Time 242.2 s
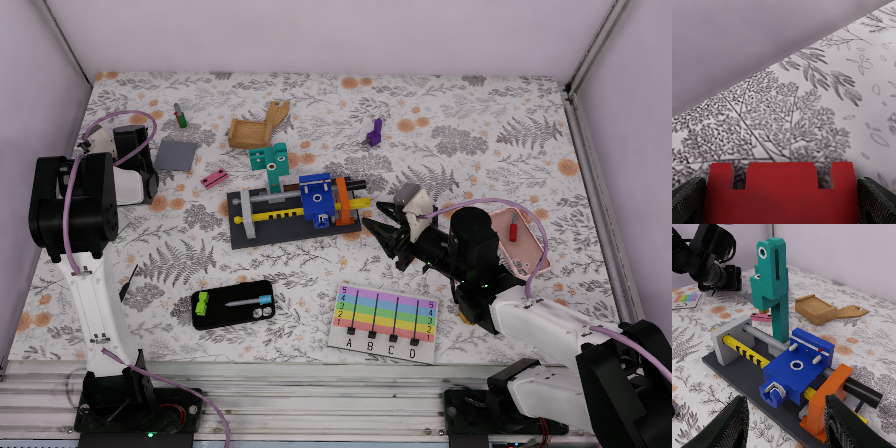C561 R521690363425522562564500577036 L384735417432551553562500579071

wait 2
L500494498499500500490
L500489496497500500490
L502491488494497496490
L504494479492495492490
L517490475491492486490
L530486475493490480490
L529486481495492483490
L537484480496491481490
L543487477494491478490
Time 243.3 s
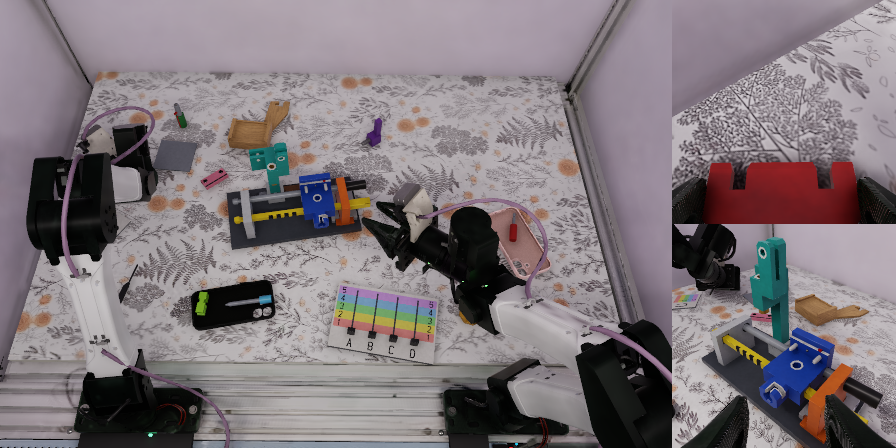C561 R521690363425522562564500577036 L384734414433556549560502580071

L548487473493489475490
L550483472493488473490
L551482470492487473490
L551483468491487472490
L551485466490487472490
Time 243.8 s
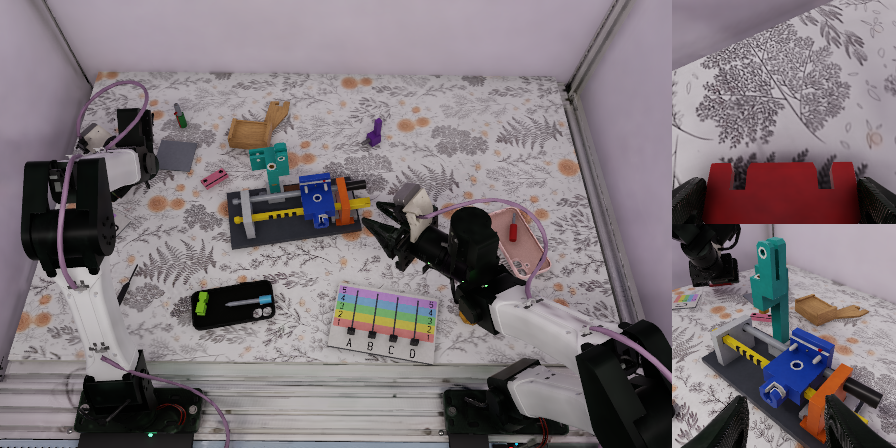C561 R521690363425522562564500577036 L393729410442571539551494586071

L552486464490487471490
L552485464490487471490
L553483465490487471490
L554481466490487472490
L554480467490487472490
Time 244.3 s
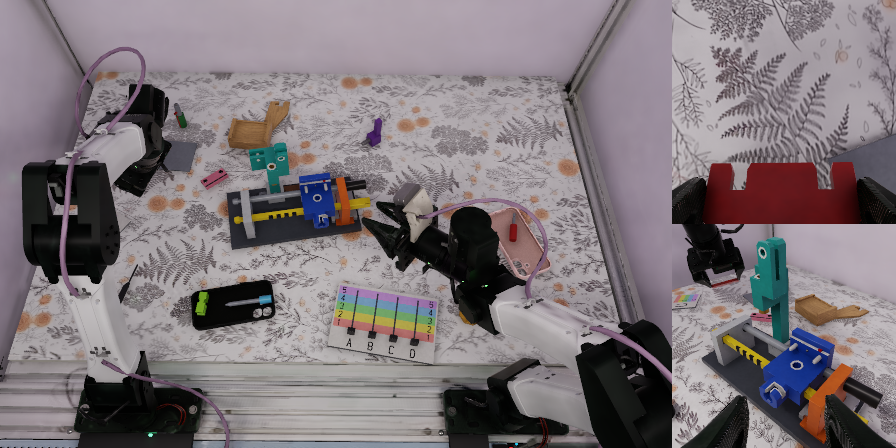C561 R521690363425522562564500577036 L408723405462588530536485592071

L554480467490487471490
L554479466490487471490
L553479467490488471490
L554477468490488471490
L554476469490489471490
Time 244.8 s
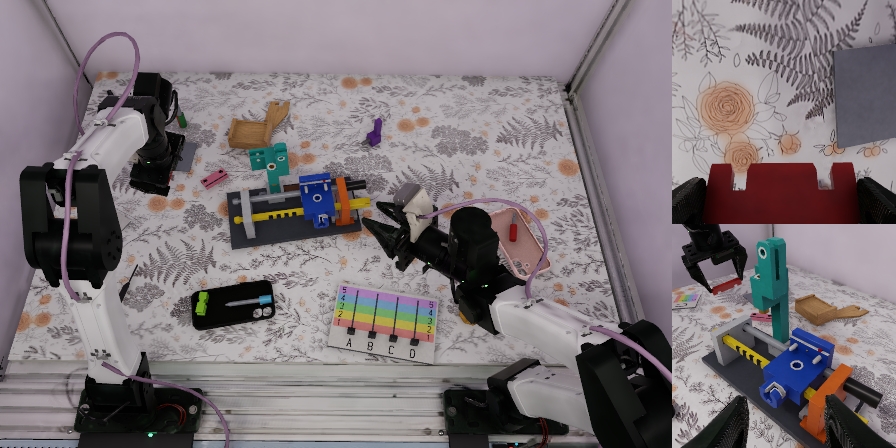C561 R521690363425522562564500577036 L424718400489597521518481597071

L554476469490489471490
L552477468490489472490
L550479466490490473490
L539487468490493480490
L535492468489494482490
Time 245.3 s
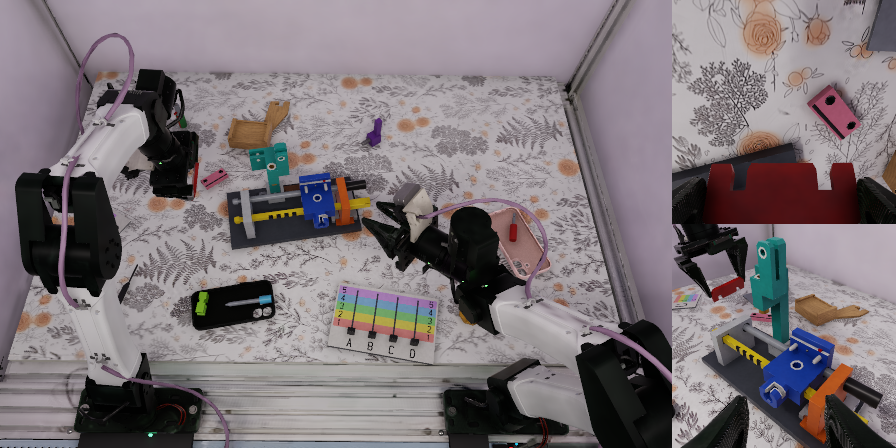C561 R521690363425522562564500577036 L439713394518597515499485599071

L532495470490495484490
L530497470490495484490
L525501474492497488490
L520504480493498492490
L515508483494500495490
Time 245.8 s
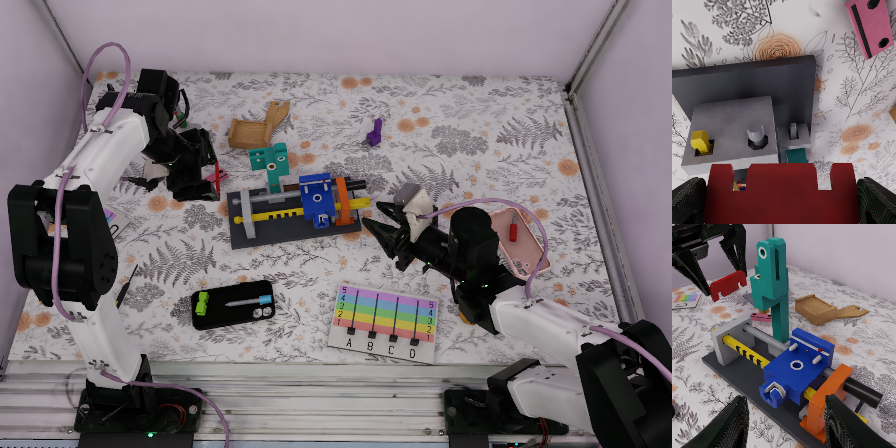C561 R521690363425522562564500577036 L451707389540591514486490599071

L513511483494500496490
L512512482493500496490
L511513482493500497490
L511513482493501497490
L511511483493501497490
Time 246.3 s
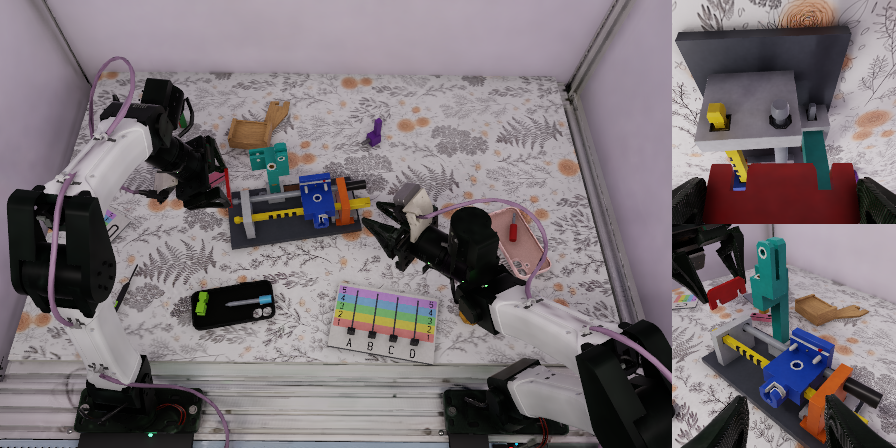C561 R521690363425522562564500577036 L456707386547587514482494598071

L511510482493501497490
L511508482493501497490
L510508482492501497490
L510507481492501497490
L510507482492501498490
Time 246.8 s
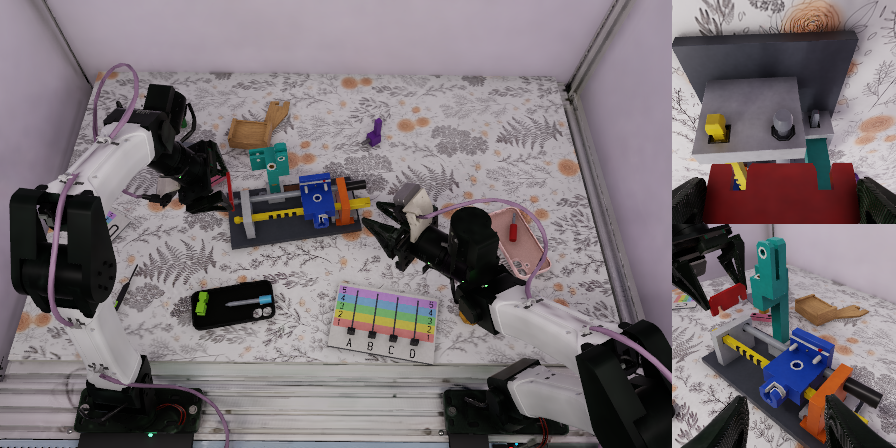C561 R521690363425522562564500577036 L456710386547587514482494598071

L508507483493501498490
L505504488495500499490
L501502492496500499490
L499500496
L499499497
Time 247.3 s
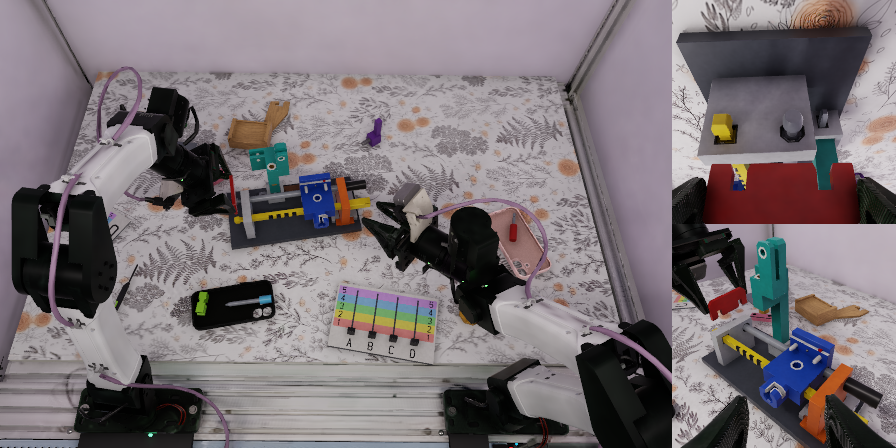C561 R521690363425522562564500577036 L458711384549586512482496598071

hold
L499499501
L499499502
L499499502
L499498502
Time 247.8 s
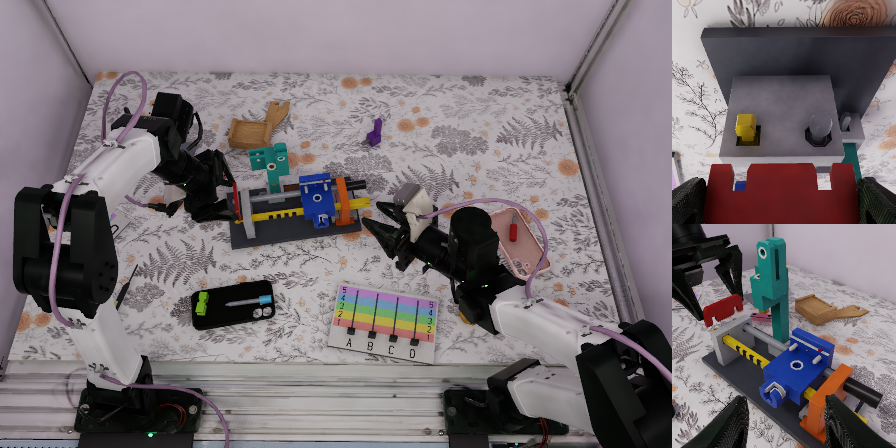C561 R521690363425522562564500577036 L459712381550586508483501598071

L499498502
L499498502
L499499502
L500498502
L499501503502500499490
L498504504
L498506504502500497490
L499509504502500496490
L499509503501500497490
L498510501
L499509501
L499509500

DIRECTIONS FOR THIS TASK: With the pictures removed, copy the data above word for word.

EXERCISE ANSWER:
Time 242.2 s
C561 R521690363425522562564500577036 L384735417432551553562500579071

wait 2
L500494498499500500490
L500489496497500500490
L502491488494497496490
L504494479492495492490
L517490475491492486490
L530486475493490480490
L529486481495492483490
L537484480496491481490
L543487477494491478490
Time 243.3 s
C561 R521690363425522562564500577036 L384734414433556549560502580071

L548487473493489475490
L550483472493488473490
L551482470492487473490
L551483468491487472490
L551485466490487472490
Time 243.8 s
C561 R521690363425522562564500577036 L393729410442571539551494586071

L552486464490487471490
L552485464490487471490
L553483465490487471490
L554481466490487472490
L554480467490487472490
Time 244.3 s
C561 R521690363425522562564500577036 L408723405462588530536485592071

L554480467490487471490
L554479466490487471490
L553479467490488471490
L554477468490488471490
L554476469490489471490
Time 244.8 s
C561 R521690363425522562564500577036 L424718400489597521518481597071

L554476469490489471490
L552477468490489472490
L550479466490490473490
L539487468490493480490
L535492468489494482490
Time 245.3 s
C561 R521690363425522562564500577036 L439713394518597515499485599071

L532495470490495484490
L530497470490495484490
L525501474492497488490
L520504480493498492490
L515508483494500495490
Time 245.8 s
C561 R521690363425522562564500577036 L451707389540591514486490599071

L513511483494500496490
L512512482493500496490
L511513482493500497490
L511513482493501497490
L511511483493501497490
Time 246.3 s
C561 R521690363425522562564500577036 L456707386547587514482494598071

L511510482493501497490
L511508482493501497490
L510508482492501497490
L510507481492501497490
L510507482492501498490
Time 246.8 s
C561 R521690363425522562564500577036 L456710386547587514482494598071

L508507483493501498490
L505504488495500499490
L501502492496500499490
L499500496
L499499497
Time 247.3 s
C561 R521690363425522562564500577036 L458711384549586512482496598071

hold
L499499501
L499499502
L499499502
L499498502
Time 247.8 s
C561 R521690363425522562564500577036 L459712381550586508483501598071

L499498502
L499498502
L499499502
L500498502
L499501503502500499490
L498504504
L498506504502500497490
L499509504502500496490
L499509503501500497490
L498510501
L499509501
L499509500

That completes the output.